Five Memphis police officers were fired and charged in connection with a traffic stop that led to the death of Tyre Nichols. Clockwise from top left: Tadarrius Bean, Demetrius Haley, Emmitt Martin III, Justin Smith and Desmond Mills Jr.Memphis Police Department via AP

E. Winslow “Buddy” Chapman, who was the director of the police department from 1976 to 1983, said he was surprised to hear that officers who were young and inexperienced were placed on a unit like Scorpion. When he led the force, officers were not considered for specialized units without at least seven years on the job, he said.

“You’re using officers to send a message that we’re here and we’re not going to tolerate criminal activity anymore,” said Chapman, who is the executive director of CrimeStoppers of Memphis and Shelby County, which offers cash for tips about crimes. “In that context, it can very easily go overboard, which it obviously did in this case.”

Chelsea Glass, an organizer with Decarcerate Memphis, which advocates for reform of the criminal justice system, said Scorpion was a “rebranding” of a common police tactic: a street crime-fighting team that relied on low-level traffic stops as pretexts to find violent criminals and weapons. 

“They harass everyday residents, and they’re calling this high-level policing,” Glass said. “But it’s really just stop-and-frisk on wheels.
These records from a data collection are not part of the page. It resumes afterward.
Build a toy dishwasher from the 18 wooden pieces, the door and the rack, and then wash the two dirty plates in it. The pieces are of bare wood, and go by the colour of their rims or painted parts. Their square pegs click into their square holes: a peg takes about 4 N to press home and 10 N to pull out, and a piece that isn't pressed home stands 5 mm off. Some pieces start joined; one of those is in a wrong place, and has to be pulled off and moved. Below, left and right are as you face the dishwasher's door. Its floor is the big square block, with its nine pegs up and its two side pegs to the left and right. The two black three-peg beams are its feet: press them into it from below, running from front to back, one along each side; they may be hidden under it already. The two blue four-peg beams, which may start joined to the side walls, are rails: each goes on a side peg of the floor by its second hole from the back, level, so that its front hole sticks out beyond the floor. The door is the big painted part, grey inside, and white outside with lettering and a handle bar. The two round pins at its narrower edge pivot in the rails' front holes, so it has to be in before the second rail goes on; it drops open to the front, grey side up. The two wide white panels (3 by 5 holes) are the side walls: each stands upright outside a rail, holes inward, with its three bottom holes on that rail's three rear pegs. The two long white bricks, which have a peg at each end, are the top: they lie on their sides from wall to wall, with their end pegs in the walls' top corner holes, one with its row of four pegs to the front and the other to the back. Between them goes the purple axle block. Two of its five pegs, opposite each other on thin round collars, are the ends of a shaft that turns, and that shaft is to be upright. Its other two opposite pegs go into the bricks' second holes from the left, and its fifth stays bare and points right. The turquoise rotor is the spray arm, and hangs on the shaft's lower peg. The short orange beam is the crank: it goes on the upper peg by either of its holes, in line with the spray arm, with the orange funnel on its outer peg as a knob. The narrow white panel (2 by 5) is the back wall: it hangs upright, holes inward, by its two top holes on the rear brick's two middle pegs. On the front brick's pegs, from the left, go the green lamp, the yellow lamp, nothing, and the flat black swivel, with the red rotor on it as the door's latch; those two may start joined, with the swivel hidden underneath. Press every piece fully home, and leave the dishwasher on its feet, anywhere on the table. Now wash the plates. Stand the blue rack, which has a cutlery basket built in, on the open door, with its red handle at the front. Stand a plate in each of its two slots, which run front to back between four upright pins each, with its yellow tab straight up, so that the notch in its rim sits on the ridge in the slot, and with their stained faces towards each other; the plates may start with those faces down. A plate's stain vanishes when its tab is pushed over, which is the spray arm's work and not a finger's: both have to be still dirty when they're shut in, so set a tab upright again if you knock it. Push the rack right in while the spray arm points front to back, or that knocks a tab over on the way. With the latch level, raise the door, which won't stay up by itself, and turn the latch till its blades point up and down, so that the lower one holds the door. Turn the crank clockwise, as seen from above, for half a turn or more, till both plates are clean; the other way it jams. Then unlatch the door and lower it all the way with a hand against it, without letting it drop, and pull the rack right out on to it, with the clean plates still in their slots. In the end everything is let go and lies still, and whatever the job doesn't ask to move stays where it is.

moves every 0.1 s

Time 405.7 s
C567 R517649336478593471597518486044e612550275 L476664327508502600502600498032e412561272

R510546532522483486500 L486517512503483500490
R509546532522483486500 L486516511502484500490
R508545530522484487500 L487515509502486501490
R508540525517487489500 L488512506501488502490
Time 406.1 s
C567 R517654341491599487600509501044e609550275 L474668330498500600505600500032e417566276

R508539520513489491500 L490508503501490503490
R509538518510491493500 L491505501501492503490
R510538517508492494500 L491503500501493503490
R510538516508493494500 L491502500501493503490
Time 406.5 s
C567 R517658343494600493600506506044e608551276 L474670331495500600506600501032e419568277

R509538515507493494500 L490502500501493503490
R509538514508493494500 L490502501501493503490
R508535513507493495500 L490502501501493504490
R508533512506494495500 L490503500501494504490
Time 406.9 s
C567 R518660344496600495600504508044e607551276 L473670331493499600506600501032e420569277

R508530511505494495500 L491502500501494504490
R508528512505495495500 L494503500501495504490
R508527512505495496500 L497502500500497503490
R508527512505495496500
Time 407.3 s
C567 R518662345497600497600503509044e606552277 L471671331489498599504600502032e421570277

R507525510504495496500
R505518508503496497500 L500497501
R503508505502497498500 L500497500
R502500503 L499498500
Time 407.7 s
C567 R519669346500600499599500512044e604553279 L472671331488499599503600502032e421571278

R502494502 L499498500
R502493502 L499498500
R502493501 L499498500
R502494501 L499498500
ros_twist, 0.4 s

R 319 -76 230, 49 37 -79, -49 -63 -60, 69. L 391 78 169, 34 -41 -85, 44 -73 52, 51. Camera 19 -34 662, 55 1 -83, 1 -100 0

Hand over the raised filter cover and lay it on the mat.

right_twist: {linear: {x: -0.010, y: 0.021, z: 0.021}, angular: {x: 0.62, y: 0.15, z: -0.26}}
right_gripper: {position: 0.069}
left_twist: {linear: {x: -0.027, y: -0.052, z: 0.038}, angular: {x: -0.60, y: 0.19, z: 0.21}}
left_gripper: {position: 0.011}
It doesn’t matter what name you slap on it.”    

Keedran Franklin, a Memphis community organizer, said Scorpion was like other specialized police units — including the county-run Multi-Agency Gang Unit — in that the officers seemed to stoke fear and distrust by the way they confronted people. 

“The way they move in unmarked cars, looking like regular guys, bumping to rap music, they got on hoodies, they’re really looking the part, like they’re a part of the community, but they’re police,” Franklin said. “Then someone maybe slips up, smokes weed or doesn’t have their seat belt on or a headlight is out, and they jump out and stop them and want to go through their car.”

Only after the officers got out of their cars would people see “SCORPION” on the backs of their vests.

“They’re their own internal little gang,” Franklin added. “When they turn them loose on the streets, how does that affect ordinary citizens?”